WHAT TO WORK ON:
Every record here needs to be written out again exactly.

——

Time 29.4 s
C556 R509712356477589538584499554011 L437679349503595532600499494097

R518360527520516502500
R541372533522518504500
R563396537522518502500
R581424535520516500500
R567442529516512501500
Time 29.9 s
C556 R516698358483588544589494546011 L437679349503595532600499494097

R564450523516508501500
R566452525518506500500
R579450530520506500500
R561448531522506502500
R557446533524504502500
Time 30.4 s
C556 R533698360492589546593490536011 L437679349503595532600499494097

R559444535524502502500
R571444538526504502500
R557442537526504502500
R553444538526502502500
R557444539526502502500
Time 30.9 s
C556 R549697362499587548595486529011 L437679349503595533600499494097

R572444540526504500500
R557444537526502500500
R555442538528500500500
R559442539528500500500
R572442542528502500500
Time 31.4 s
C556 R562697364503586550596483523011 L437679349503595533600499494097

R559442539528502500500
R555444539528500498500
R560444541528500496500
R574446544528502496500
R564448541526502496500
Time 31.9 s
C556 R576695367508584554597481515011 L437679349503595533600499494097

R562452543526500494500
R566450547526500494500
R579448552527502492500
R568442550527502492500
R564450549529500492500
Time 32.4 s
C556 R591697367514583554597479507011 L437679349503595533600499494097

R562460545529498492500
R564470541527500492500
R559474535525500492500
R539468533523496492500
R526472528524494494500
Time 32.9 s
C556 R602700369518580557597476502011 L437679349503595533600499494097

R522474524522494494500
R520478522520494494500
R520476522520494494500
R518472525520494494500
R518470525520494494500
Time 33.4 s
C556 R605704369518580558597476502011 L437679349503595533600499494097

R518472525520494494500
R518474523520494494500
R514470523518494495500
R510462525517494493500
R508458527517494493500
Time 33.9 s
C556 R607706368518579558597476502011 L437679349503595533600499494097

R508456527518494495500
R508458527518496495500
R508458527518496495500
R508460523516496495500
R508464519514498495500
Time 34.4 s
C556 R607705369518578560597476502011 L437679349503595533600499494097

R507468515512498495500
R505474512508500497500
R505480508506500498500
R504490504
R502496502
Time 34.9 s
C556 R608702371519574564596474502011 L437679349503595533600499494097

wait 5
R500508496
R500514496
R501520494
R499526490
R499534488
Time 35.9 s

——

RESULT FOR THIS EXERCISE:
Time 29.4 s
C556 R509712356477589538584499554011 L437679349503595532600499494097

R518360527520516502500
R541372533522518504500
R563396537522518502500
R581424535520516500500
R567442529516512501500
Time 29.9 s
C556 R516698358483588544589494546011 L437679349503595532600499494097

R564450523516508501500
R566452525518506500500
R579450530520506500500
R561448531522506502500
R557446533524504502500
Time 30.4 s
C556 R533698360492589546593490536011 L437679349503595532600499494097

R559444535524502502500
R571444538526504502500
R557442537526504502500
R553444538526502502500
R557444539526502502500
Time 30.9 s
C556 R549697362499587548595486529011 L437679349503595533600499494097

R572444540526504500500
R557444537526502500500
R555442538528500500500
R559442539528500500500
R572442542528502500500
Time 31.4 s
C556 R562697364503586550596483523011 L437679349503595533600499494097

R559442539528502500500
R555444539528500498500
R560444541528500496500
R574446544528502496500
R564448541526502496500
Time 31.9 s
C556 R576695367508584554597481515011 L437679349503595533600499494097

R562452543526500494500
R566450547526500494500
R579448552527502492500
R568442550527502492500
R564450549529500492500
Time 32.4 s
C556 R591697367514583554597479507011 L437679349503595533600499494097

R562460545529498492500
R564470541527500492500
R559474535525500492500
R539468533523496492500
R526472528524494494500
Time 32.9 s
C556 R602700369518580557597476502011 L437679349503595533600499494097

R522474524522494494500
R520478522520494494500
R520476522520494494500
R518472525520494494500
R518470525520494494500
Time 33.4 s
C556 R605704369518580558597476502011 L437679349503595533600499494097

R518472525520494494500
R518474523520494494500
R514470523518494495500
R510462525517494493500
R508458527517494493500
Time 33.9 s
C556 R607706368518579558597476502011 L437679349503595533600499494097

R508456527518494495500
R508458527518496495500
R508458527518496495500
R508460523516496495500
R508464519514498495500
Time 34.4 s
C556 R607705369518578560597476502011 L437679349503595533600499494097

R507468515512498495500
R505474512508500497500
R505480508506500498500
R504490504
R502496502
Time 34.9 s
C556 R608702371519574564596474502011 L437679349503595533600499494097

wait 5
R500508496
R500514496
R501520494
R499526490
R499534488
Time 35.9 s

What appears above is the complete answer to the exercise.